齊媽又和鄭可可說了一會兒話,就去廚房做飯了,鄭可可見齊媽走了,發愁的表情才敢流露出來,她該怎麼和齊明鑫說啊?!
……齊明鑫掛掉手機,步行去了公司,把自己的東西拿出來。
公司裡還有幾個員工在加班,有幾個正準備要走。羅伊凡走在齊明鑫的後面,趁齊明鑫沒注意,踮著腳上前,用力拍了齊明鑫的肩膀一下,又大叫了一聲。
“嗨!”
一般的人被這樣嚇唬,就算不跳起來罵人,也得拍著胸脯大喘氣了。可齊明鑫什麼反應也沒有,就好像根本沒感覺到後面的偷襲一樣。
“齊哥,你的臉色好差啊。”
齊明鑫頓了頓,靜靜說道:“是麼?可能是這兩天有點兒感冒。”
“這兩天天氣這麼熱,你還能感冒啊!額……你的嘴怎麼了?怎麼腫成這樣了?!”羅伊凡一臉的驚訝。
齊明鑫搖搖頭,“沒事,上火了。”
羅伊凡唏噓道:“那齊哥可得上點兒藥,要是留了疤可就破相了。我們這個部門的大帥哥,破相了得傷了多少個女孩的心啊。”
齊明鑫根本沒聽到羅伊凡在說什麼,只是偶爾點點頭,偶爾嗯一聲,說句客氣話。甚至他都不知道羅伊凡什麼時候走的,只剩下自己一個人站在空蕩蕩的街道上。
齊明鑫不知道自己要去哪裡,只知道自己不想回家。這一次,他無法掩飾自己的情緒,他再也做不到像之前那樣明明難受還可以強忍著露出笑容,現在就是槍指在腦袋上,齊明鑫也是笑不出來。

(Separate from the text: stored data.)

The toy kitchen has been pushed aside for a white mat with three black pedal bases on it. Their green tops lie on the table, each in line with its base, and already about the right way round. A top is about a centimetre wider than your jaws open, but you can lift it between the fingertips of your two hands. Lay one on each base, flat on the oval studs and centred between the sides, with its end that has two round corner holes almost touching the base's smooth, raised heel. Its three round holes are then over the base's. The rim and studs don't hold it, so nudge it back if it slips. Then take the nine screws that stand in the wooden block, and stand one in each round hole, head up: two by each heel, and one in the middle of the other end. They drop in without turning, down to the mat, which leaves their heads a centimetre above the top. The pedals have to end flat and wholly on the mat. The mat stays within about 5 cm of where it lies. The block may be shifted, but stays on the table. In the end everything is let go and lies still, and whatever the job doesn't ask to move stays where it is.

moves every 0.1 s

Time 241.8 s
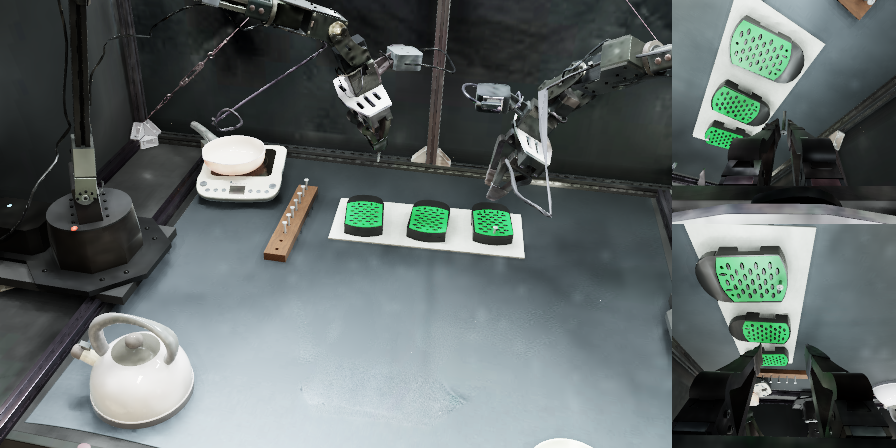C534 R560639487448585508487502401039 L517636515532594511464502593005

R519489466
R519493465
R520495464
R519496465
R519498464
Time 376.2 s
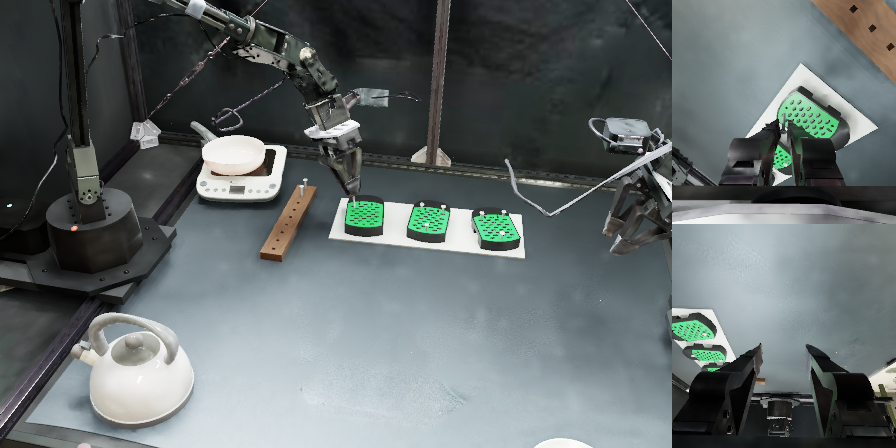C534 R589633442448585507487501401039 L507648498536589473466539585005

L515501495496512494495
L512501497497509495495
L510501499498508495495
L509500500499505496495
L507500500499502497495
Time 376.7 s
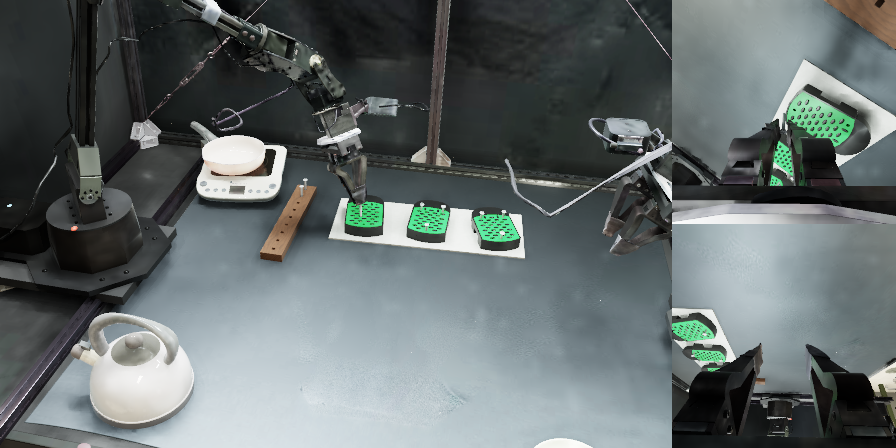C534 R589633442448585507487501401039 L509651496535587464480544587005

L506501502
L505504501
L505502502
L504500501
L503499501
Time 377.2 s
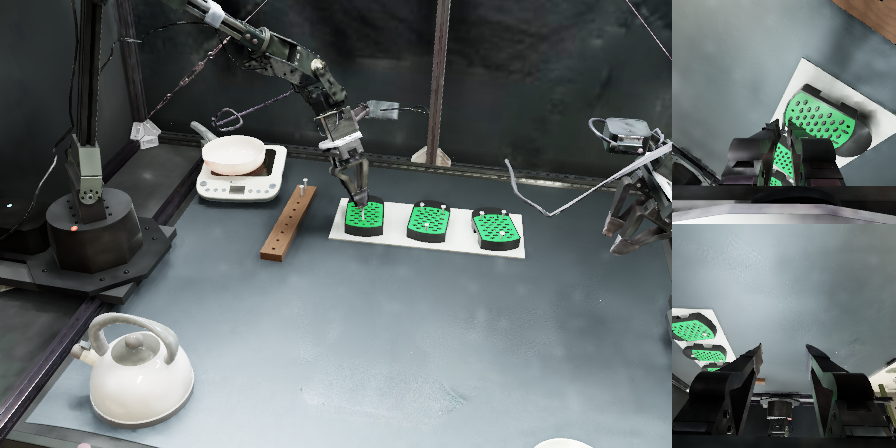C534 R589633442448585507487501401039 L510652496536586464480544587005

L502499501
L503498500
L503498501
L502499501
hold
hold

大腦一片空白,齊明鑫只是想一直走,不能停下來,因為只要一停下來,心裡就像是灌了幾斤的沙子,透不過氣來。
齊明鑫走著走著,就走到那天晚上等於弋的街口。他愣愣地朝那裡看了幾眼,彷彿看到了那天的自己。站在大廈底下,旁邊是自己的車,他東張西望,在等一個人。
就這麼等了一夜。
那人在酒吧,亦或是KTV,和自己剛認識的男孩子聊天,打鬧,亦或是親熱……齊明鑫的腦中浮現另一個場景,空蕩蕩的屋子裡,有張大床,床上有兩個赤身裸/體的人,他們在做著最殘忍的事情……齊明鑫趕緊轉身,離開了那個街口,越走越快,後面慢慢跑了起來。
“醫生,給我一瓶安眠藥。”
“對不起,我們這裡最多隻賣20片。”
“沒關係,20片也可以。”
齊明鑫走出那個小門診,找了一處寬敞的地方,慢慢坐在那裡,將六七片安眠藥倒在手裡,一把揉進了嘴裡。
齊明鑫不知道自己後來是怎麼睡著的,他醒來的時候,天已經亮了,自己就坐在一個臺階上,腿已經麻了,站都站不起來。
齊明鑫看了看錶,離上班還有半個小時,他去找自己的包,發現那個包早就不見了。沒有了錢,齊明鑫只能步行著趕去上班了。
這一天,渾渾噩噩,齊明鑫不知道自己都幹了什麼,都整理了一些什麼。
下班的時候,齊明鑫走出門口,習慣性地朝於弋經常停車的地方看看,空蕩蕩的,什麼也沒有。
齊明鑫和同事借錢,坐公交車回了家。
鑰匙丟了,只能按門鈴,等家人過來開門。在等門的這幾秒,齊明鑫的心裡有種巨大的恐懼感,他怕,怕身後的門會突然開啟……“小鑫回來了!”齊媽滿臉笑容地朝屋子裡的另外兩個人說。
齊明鑫叫了一聲媽,面無表情地走進屋裡。
“我剛才還和你爸說,今天無論如何得讓你回來。你要是忙得晚,就讓你爸開車去接你。快,先把衣服換了,洗洗手一會兒吃飯了。”
齊明鑫點點頭,剛要往衛生間走,忽然又被齊媽拉住了。
“你的嘴怎麼弄的?怎麼腫成這樣了?!”
“上火了。”齊明鑫說。
齊媽一臉心疼的表情說:“這上火也不能腫成這樣吧?”說著,齊媽又仔細地看了看齊明鑫,有些驚訝地說:“你這是去了哪了?衣服怎麼髒成這樣?還有頭髮上面,沾的都是一些什麼啊?你這是在大公司上班,還是在工地啊?!”
“是麼?”齊明鑫只是愣愣地說了一句,就朝衛生間走去。